G.K. Batchelor, 1.2 The continuum hypothesis, in: An Introduction to Fluid Dynamics, CUP, 1967, pp. 4–6.

·            discussed situations where the continuum hypothesis breaks down, e.g. at transitions where the granularity of porous media becomes important so that the related concept of REV is impractical

·            discussed how measuring instruments and data collection (e.g. in geomorphology) must be chosen to address problems relevant to a particular scale of problem

·            example problem skating along the edge of continuum treatments: Arthur's fault mechanics / shear localization problem

R.S. Anderson and S.P. Anderson, Guiding principles, in: Geomorphology – The Mechanics and Chemistry of Landscapes, CUP, 2010, pp. 6-8.

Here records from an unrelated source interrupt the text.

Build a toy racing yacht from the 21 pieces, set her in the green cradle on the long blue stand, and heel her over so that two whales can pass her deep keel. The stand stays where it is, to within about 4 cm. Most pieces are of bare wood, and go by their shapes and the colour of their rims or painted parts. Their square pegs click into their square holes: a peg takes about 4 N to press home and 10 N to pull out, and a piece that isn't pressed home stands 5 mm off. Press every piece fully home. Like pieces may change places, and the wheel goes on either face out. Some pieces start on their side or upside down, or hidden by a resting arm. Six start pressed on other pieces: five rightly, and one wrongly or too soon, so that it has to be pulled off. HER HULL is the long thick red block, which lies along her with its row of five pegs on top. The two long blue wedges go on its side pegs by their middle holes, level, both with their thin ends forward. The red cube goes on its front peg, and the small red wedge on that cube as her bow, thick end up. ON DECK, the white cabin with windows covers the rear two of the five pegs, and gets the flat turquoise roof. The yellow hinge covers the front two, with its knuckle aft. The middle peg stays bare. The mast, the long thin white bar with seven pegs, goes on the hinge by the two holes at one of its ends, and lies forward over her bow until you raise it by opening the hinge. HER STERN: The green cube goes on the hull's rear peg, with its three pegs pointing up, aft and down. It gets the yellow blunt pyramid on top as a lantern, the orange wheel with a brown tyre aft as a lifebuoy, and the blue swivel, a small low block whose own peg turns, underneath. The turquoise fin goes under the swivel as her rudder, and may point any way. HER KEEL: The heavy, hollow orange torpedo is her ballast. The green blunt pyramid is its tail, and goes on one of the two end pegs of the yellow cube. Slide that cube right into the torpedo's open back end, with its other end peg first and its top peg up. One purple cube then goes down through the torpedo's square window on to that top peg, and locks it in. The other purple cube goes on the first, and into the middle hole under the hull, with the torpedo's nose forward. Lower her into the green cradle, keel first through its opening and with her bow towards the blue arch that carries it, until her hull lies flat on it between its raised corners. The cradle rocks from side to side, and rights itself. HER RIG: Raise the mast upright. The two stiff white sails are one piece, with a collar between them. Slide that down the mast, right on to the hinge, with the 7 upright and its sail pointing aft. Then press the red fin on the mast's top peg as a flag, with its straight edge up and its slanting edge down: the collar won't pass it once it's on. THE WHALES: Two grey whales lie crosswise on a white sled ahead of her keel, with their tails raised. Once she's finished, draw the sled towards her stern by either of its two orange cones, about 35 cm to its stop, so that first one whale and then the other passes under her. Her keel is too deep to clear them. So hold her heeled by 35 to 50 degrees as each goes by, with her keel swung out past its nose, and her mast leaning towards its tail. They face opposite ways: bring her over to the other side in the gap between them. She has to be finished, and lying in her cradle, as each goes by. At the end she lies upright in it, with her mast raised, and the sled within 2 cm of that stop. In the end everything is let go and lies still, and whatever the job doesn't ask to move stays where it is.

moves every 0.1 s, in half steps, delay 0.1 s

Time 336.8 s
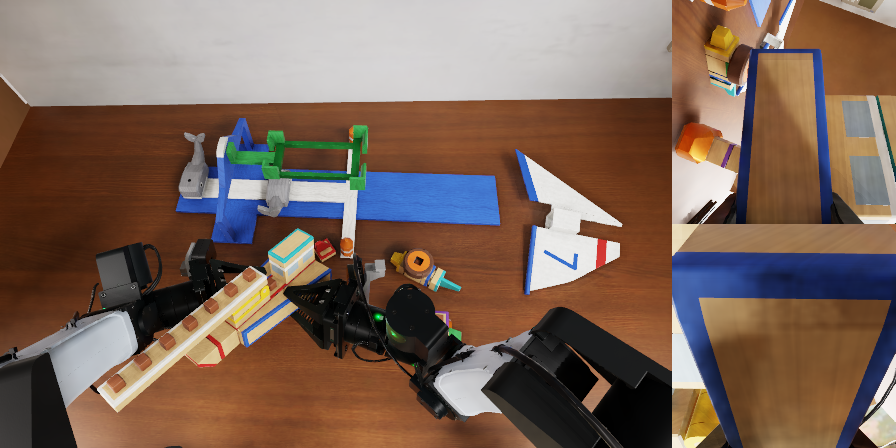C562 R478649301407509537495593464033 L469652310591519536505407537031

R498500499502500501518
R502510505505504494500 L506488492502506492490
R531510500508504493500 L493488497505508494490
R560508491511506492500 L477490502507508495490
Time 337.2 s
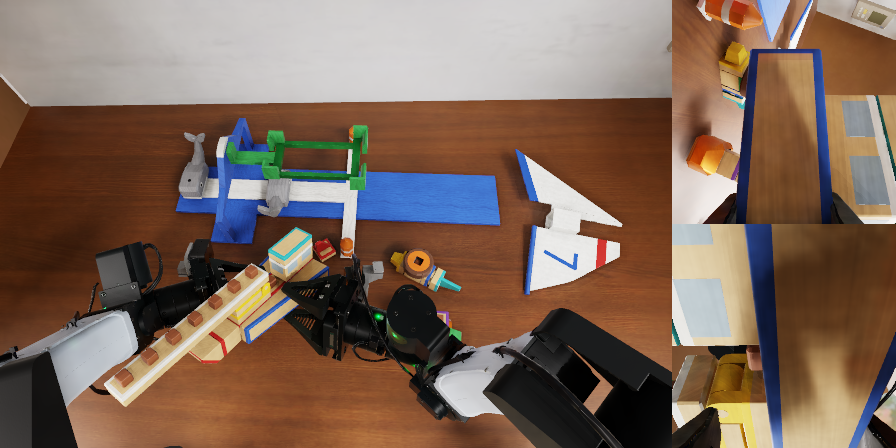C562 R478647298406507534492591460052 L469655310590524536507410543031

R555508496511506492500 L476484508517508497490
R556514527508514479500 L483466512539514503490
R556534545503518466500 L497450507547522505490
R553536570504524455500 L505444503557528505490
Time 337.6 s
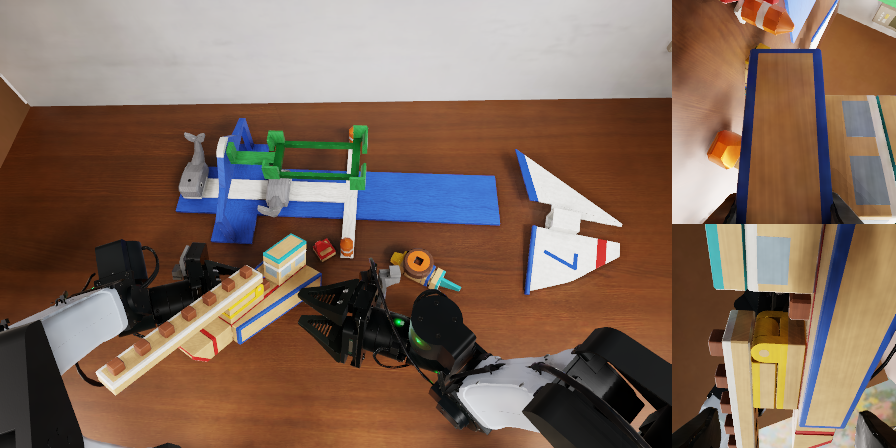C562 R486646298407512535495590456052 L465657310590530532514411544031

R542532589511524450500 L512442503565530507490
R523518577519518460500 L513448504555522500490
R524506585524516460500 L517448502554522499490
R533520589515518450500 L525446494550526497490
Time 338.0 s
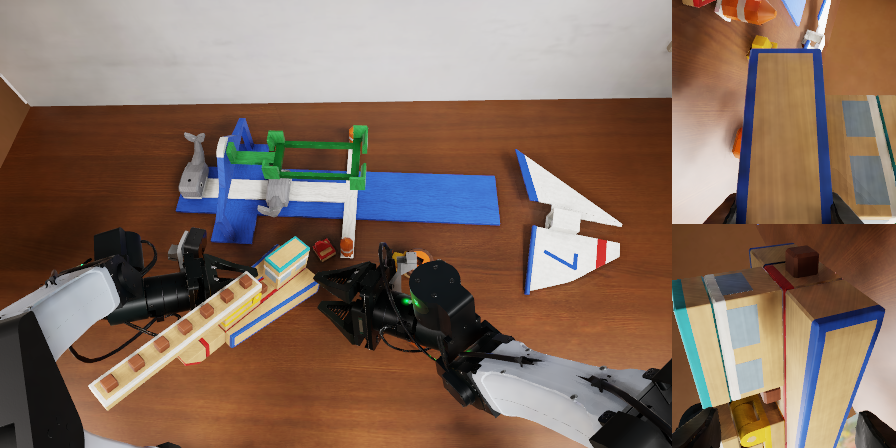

·            noted emphasis on connections between conservation laws and transport rules in many very different systems

·            discussed neocatastrophist view and how this arises not from belief that physics changed, but more that dominant physical principals change and empirical laws cannot be extrapolated beyond the regime in which they are developed

·            example problem of extreme events beating out more mundane and frequent behavior: Kristin's stream incision on Collier lava flow

O.M. Phillips, 2.6 Two theorems, in Geological Fluid Dynamics – Sub-surface Flow and Reactions, CUP, 2009, pp. 31–33.

·            discussed caveat regarding buoyancy effects - derivations fall apart when divergence of velocity is nonzero, and counter-examples from buoyancy driven flows (e.g. convection) are both commonplace and easily understandable; still, we didn't come up with a more intuitive understanding for why buoyancy would change things so much - further thoughts appreciated

·            achieved consensus on path of least resistance